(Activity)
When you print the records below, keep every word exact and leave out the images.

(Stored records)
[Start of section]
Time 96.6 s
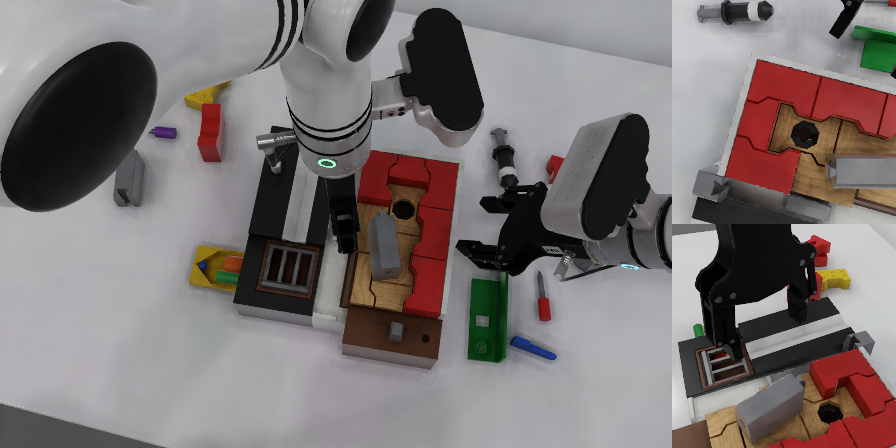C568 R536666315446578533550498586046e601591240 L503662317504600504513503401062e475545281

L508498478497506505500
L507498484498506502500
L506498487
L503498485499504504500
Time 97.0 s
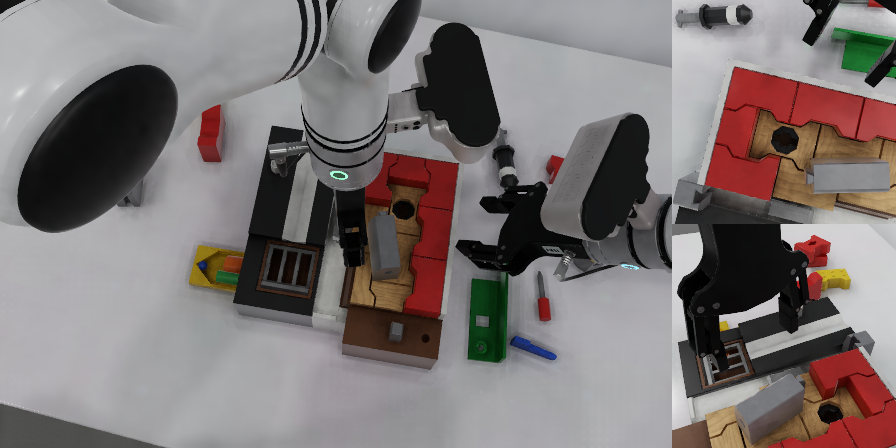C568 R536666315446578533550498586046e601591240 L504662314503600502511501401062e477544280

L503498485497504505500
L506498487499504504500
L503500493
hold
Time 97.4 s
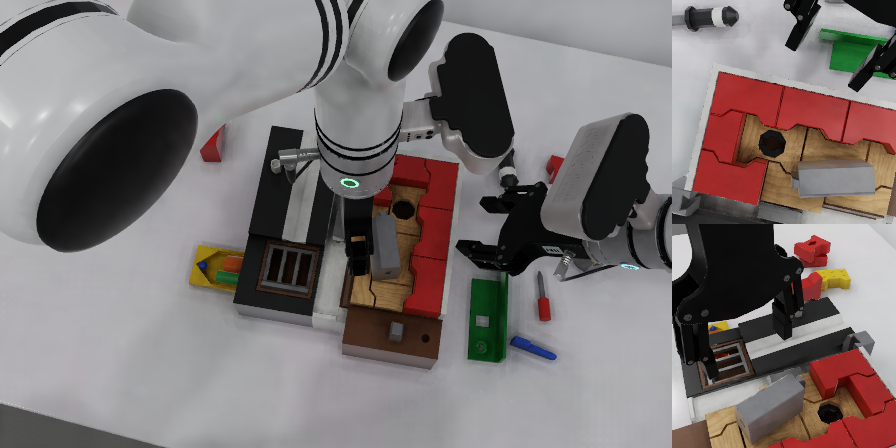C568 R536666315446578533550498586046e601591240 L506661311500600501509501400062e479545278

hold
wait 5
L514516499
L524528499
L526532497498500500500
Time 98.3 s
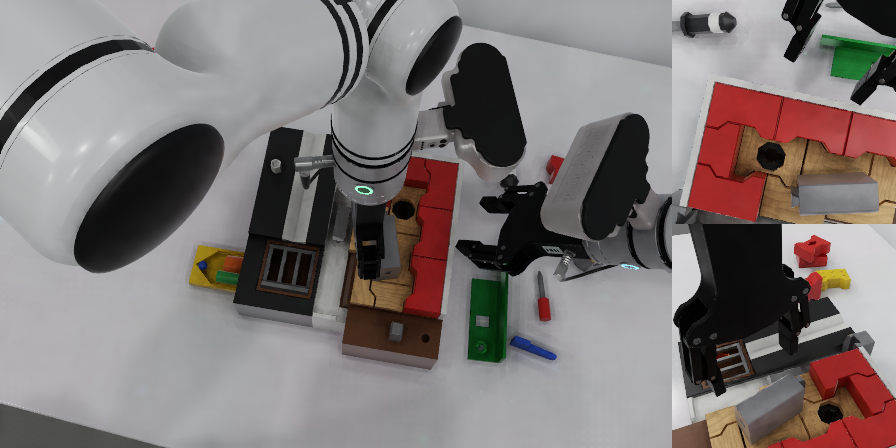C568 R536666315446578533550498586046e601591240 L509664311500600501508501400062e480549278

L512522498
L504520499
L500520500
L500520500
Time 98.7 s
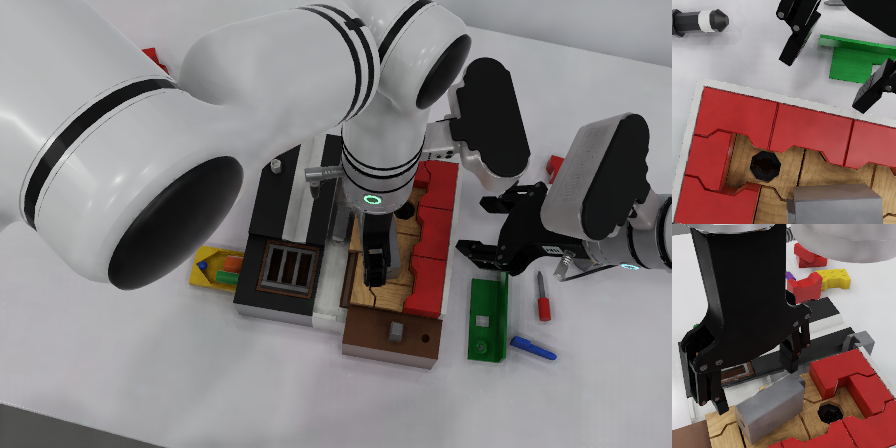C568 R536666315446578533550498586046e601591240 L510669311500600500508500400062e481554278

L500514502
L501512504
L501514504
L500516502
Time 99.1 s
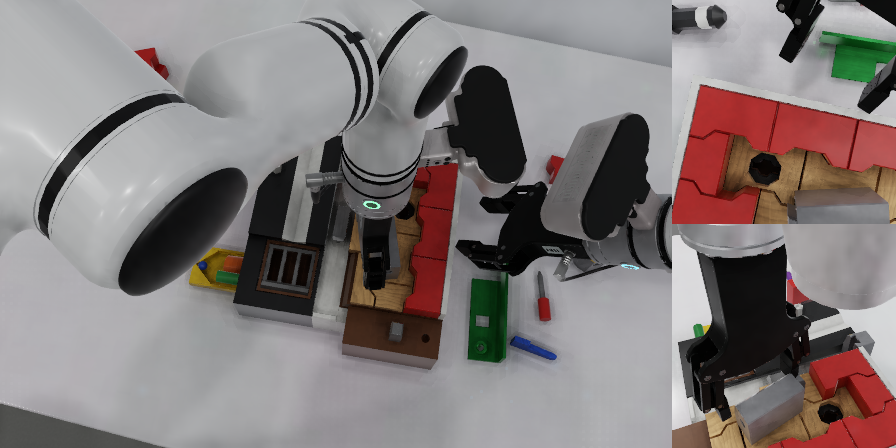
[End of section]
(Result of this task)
Time 96.6 s
C568 R536666315446578533550498586046e601591240 L503662317504600504513503401062e475545281

L508498478497506505500
L507498484498506502500
L506498487
L503498485499504504500
Time 97.0 s
C568 R536666315446578533550498586046e601591240 L504662314503600502511501401062e477544280

L503498485497504505500
L506498487499504504500
L503500493
hold
Time 97.4 s
C568 R536666315446578533550498586046e601591240 L506661311500600501509501400062e479545278

hold
wait 5
L514516499
L524528499
L526532497498500500500
Time 98.3 s
C568 R536666315446578533550498586046e601591240 L509664311500600501508501400062e480549278

L512522498
L504520499
L500520500
L500520500
Time 98.7 s
C568 R536666315446578533550498586046e601591240 L510669311500600500508500400062e481554278

L500514502
L501512504
L501514504
L500516502
Time 99.1 s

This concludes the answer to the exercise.